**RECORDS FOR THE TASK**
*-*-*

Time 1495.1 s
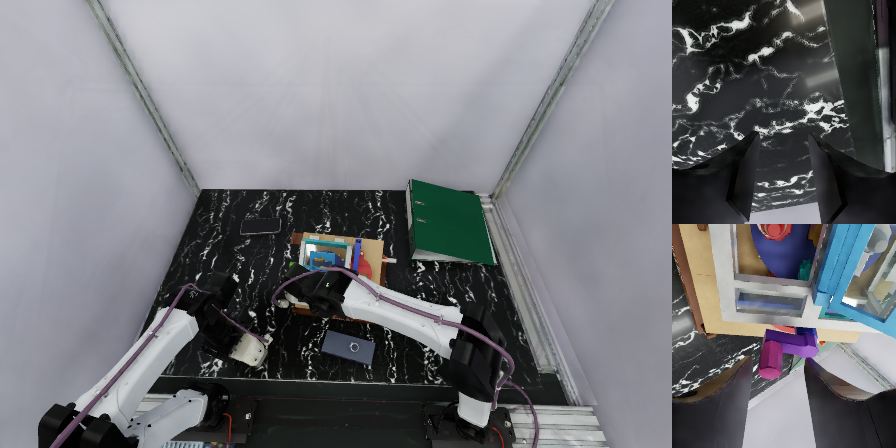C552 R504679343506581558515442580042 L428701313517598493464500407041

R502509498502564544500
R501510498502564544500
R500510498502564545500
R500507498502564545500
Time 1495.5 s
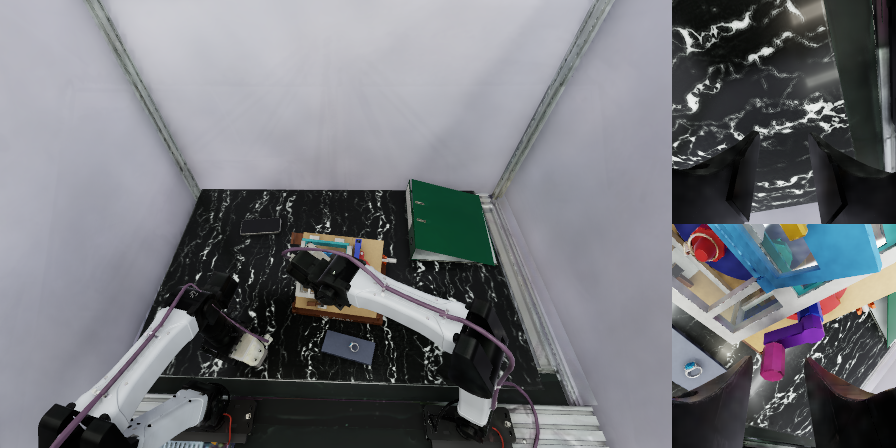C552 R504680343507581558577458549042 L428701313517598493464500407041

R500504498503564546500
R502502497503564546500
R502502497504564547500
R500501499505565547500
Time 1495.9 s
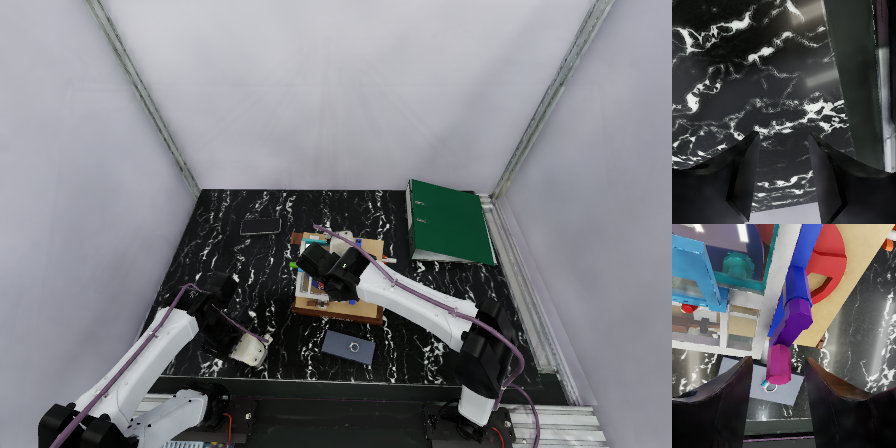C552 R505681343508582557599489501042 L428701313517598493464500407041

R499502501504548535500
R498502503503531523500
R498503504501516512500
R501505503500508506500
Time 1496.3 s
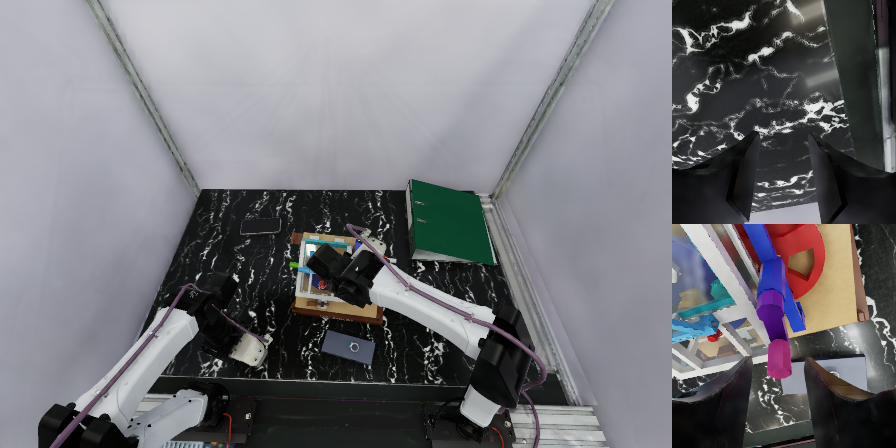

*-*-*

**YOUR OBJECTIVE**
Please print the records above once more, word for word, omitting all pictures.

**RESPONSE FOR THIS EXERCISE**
Time 1495.1 s
C552 R504679343506581558515442580042 L428701313517598493464500407041

R502509498502564544500
R501510498502564544500
R500510498502564545500
R500507498502564545500
Time 1495.5 s
C552 R504680343507581558577458549042 L428701313517598493464500407041

R500504498503564546500
R502502497503564546500
R502502497504564547500
R500501499505565547500
Time 1495.9 s
C552 R505681343508582557599489501042 L428701313517598493464500407041

R499502501504548535500
R498502503503531523500
R498503504501516512500
R501505503500508506500
Time 1496.3 s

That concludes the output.